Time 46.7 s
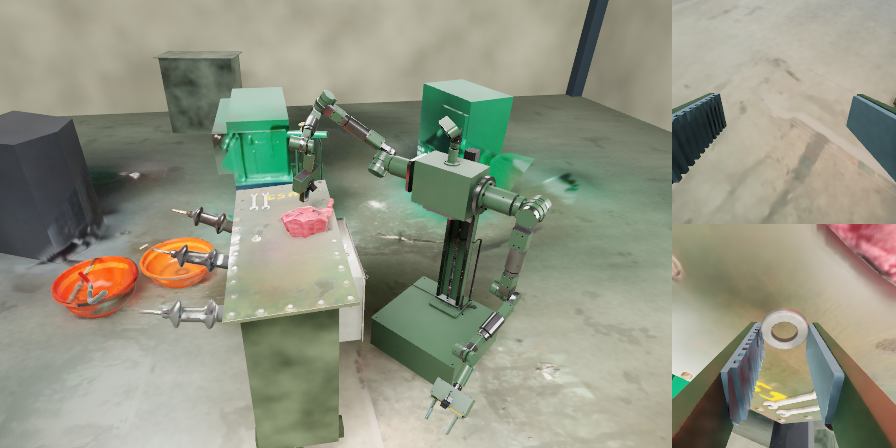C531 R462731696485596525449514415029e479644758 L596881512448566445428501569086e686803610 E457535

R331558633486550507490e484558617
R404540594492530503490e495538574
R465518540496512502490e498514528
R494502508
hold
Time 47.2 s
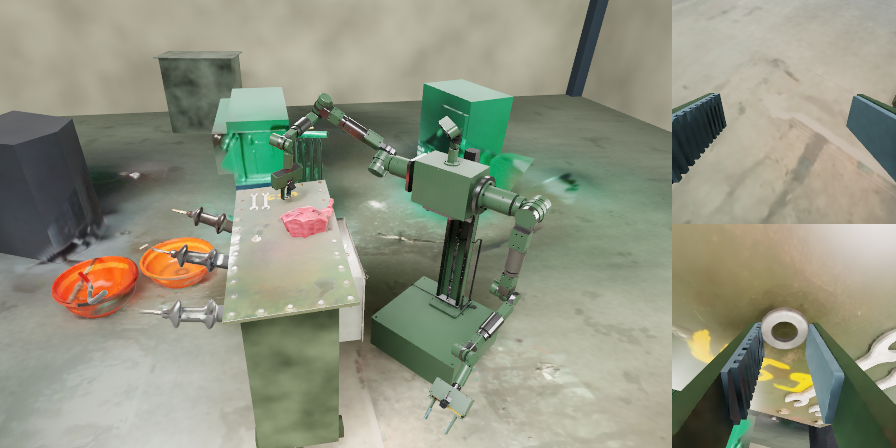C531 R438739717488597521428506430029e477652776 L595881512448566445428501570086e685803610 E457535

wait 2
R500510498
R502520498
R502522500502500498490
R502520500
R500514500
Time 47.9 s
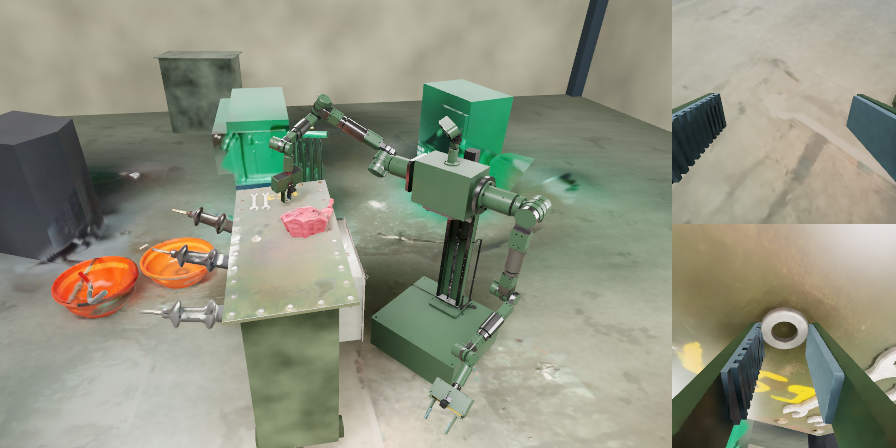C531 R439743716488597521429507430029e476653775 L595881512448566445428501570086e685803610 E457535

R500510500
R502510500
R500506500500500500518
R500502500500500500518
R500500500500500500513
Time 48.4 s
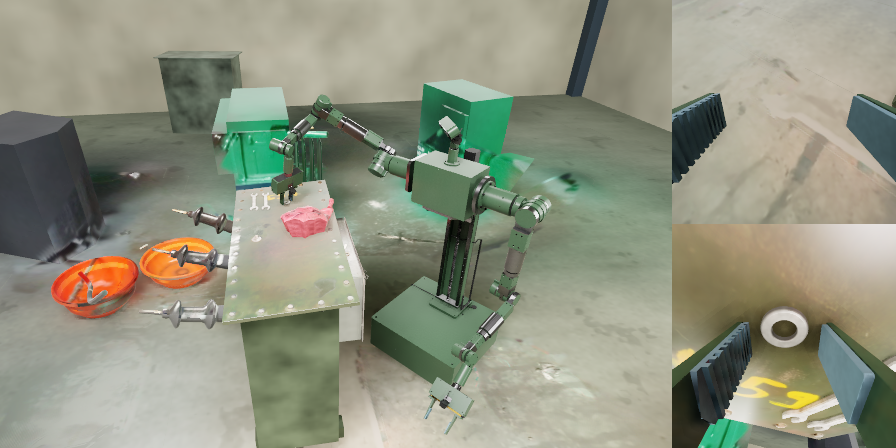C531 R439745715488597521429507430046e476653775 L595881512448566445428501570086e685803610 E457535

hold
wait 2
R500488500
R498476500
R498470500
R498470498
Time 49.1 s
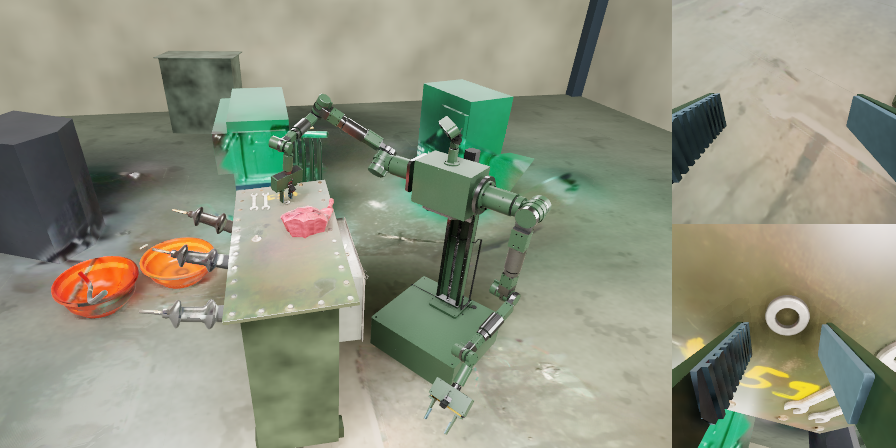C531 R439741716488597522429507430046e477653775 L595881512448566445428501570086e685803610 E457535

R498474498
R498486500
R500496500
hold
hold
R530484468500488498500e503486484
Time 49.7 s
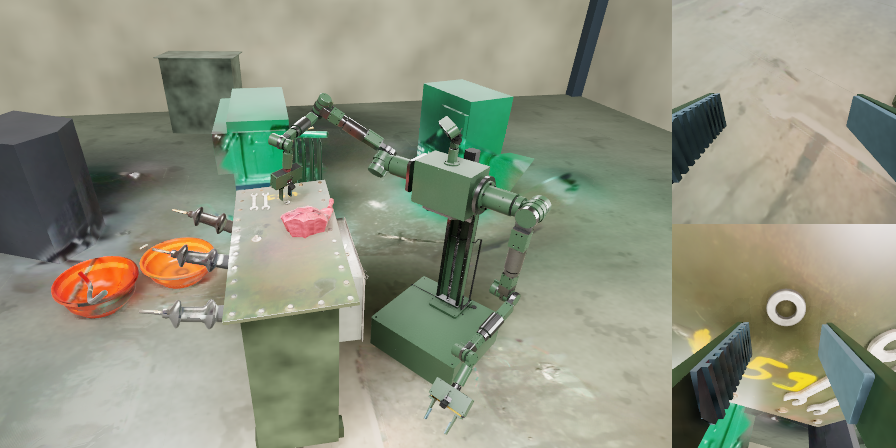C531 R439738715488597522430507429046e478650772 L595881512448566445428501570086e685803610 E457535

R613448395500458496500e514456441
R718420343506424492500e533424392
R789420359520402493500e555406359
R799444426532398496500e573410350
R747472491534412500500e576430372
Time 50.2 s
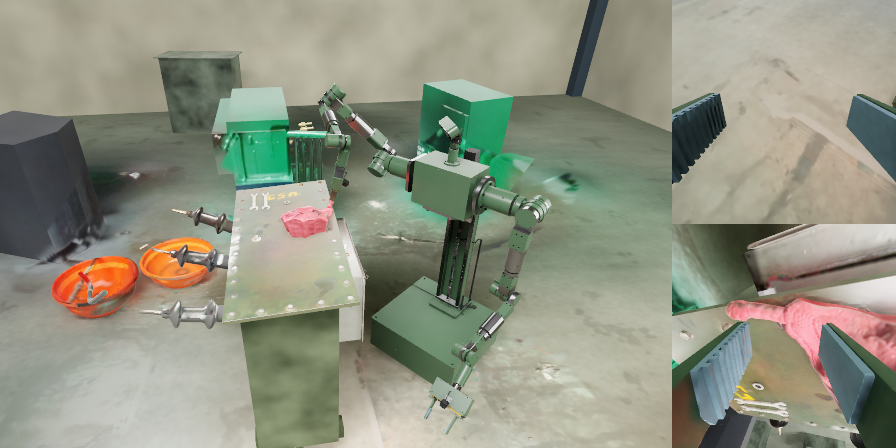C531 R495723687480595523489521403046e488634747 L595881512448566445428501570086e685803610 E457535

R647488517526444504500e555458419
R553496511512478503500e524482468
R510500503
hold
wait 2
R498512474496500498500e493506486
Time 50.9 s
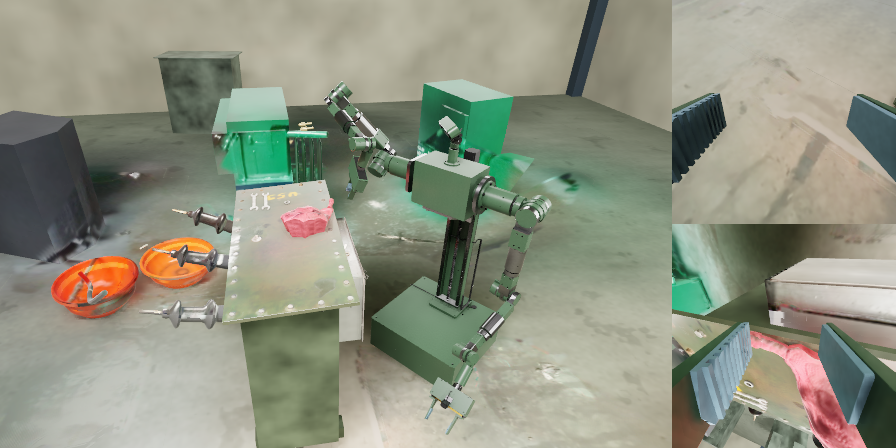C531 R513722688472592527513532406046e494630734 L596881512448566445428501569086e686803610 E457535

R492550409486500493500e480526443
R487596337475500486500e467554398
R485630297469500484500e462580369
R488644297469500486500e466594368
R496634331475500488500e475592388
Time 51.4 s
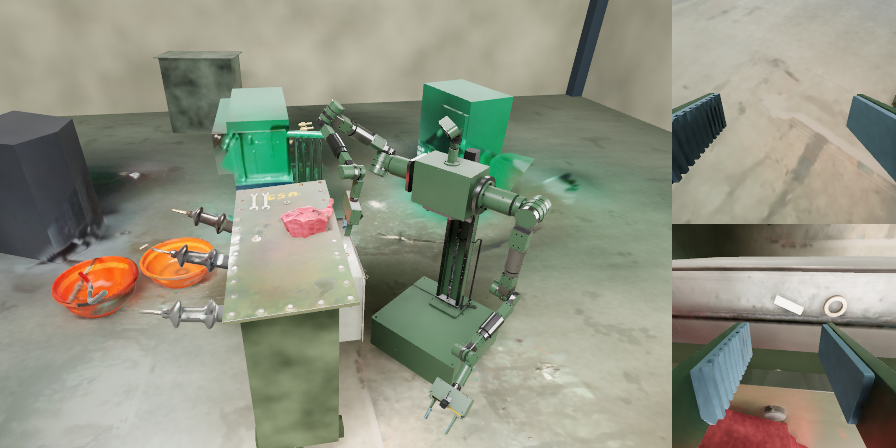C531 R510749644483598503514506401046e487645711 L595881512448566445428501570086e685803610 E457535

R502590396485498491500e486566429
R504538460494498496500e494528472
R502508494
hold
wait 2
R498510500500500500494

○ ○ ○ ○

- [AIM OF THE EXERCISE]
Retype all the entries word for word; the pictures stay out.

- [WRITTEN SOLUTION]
Time 46.7 s
C531 R462731696485596525449514415029e479644758 L596881512448566445428501569086e686803610 E457535

R331558633486550507490e484558617
R404540594492530503490e495538574
R465518540496512502490e498514528
R494502508
hold
Time 47.2 s
C531 R438739717488597521428506430029e477652776 L595881512448566445428501570086e685803610 E457535

wait 2
R500510498
R502520498
R502522500502500498490
R502520500
R500514500
Time 47.9 s
C531 R439743716488597521429507430029e476653775 L595881512448566445428501570086e685803610 E457535

R500510500
R502510500
R500506500500500500518
R500502500500500500518
R500500500500500500513
Time 48.4 s
C531 R439745715488597521429507430046e476653775 L595881512448566445428501570086e685803610 E457535

hold
wait 2
R500488500
R498476500
R498470500
R498470498
Time 49.1 s
C531 R439741716488597522429507430046e477653775 L595881512448566445428501570086e685803610 E457535

R498474498
R498486500
R500496500
hold
hold
R530484468500488498500e503486484
Time 49.7 s
C531 R439738715488597522430507429046e478650772 L595881512448566445428501570086e685803610 E457535

R613448395500458496500e514456441
R718420343506424492500e533424392
R789420359520402493500e555406359
R799444426532398496500e573410350
R747472491534412500500e576430372
Time 50.2 s
C531 R495723687480595523489521403046e488634747 L595881512448566445428501570086e685803610 E457535

R647488517526444504500e555458419
R553496511512478503500e524482468
R510500503
hold
wait 2
R498512474496500498500e493506486
Time 50.9 s
C531 R513722688472592527513532406046e494630734 L596881512448566445428501569086e686803610 E457535

R492550409486500493500e480526443
R487596337475500486500e467554398
R485630297469500484500e462580369
R488644297469500486500e466594368
R496634331475500488500e475592388
Time 51.4 s
C531 R510749644483598503514506401046e487645711 L595881512448566445428501570086e685803610 E457535

R502590396485498491500e486566429
R504538460494498496500e494528472
R502508494
hold
wait 2
R498510500500500500494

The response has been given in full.